Ensure that this call creates the file: if this flag is specified in conjunction with O_CREAT, and pathname already exists, then open() will fail. The behavior of O_EXCL is undefined if O_CREAT is not specified.

When these two flags are specified, symbolic links are not followed: if pathname is a symbolic link, then open() fails regardless of where the symbolic link points to.

O_EXCL is only supported on NFS when using NFSv3 or later on kernel 2.6 or later. In environments where NFS O_EXCL support is not provided, programs that rely on it for performing locking tasks will contain a race condition.

So it's not perfect, but AFAIK it's the closest you can get to avoiding this race condition.

Edit: the other rules of using os.open() instead of open() still apply. In particular, if you want use the returned file descriptor for reading or writing, you'll need one of the O_RDONLY, O_WRONLY or O_RDWR flags as well.
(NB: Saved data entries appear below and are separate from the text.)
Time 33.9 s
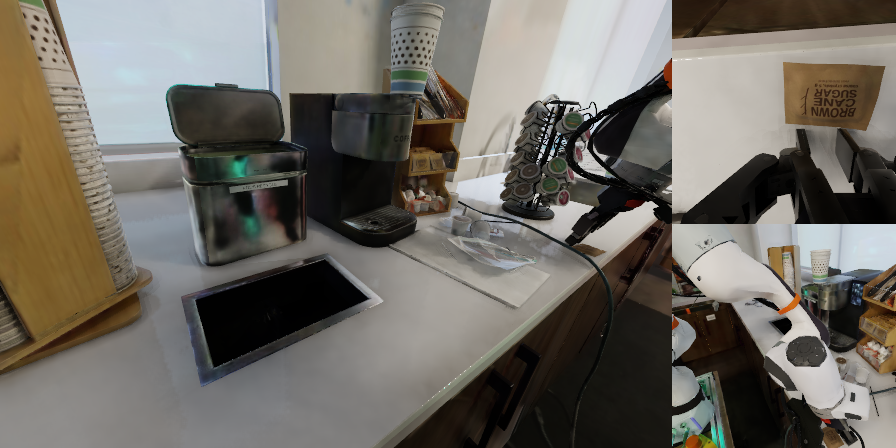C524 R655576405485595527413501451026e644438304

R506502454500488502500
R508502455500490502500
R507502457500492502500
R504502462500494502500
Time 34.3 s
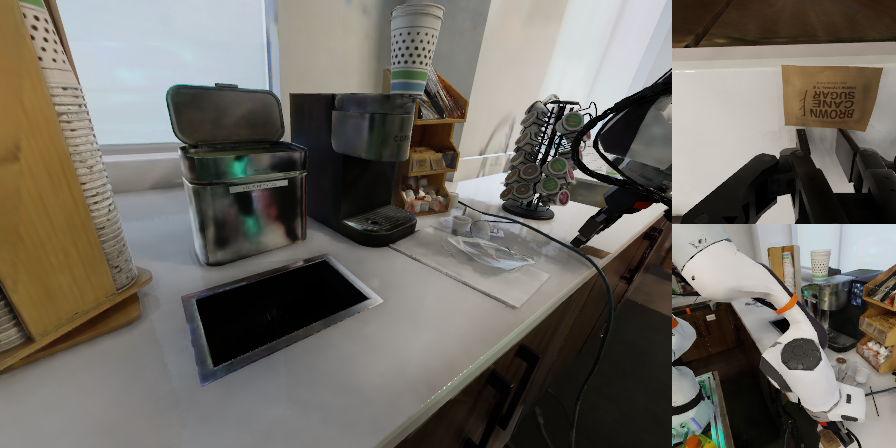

All the O_* flags are in Python's os module, so you'll need to import os and use os.O_CREAT etc.

Example:

import os
import errno


flags = os.O_CREAT | os.O_EXCL | os.O_WRONLY


try:
file_handle = os.open('filename', flags)
except OSError as e:
if e.errno == errno.EEXIST:  # Failed as the file already exists.
pass
else:  # Something unexpected went wrong so reraise the exception.
raise
else:  # No exception, so the file must have been created successfully.
with os.fdopen(file_handle, 'w') as file_obj:
# Using `os.fdopen` converts the handle to an object that acts like a
# regular Python file object, and the `with` context manager means the
# file will be automatically closed when we're done with it.
file_obj.write("Look, ma, I'm writing to a new file!")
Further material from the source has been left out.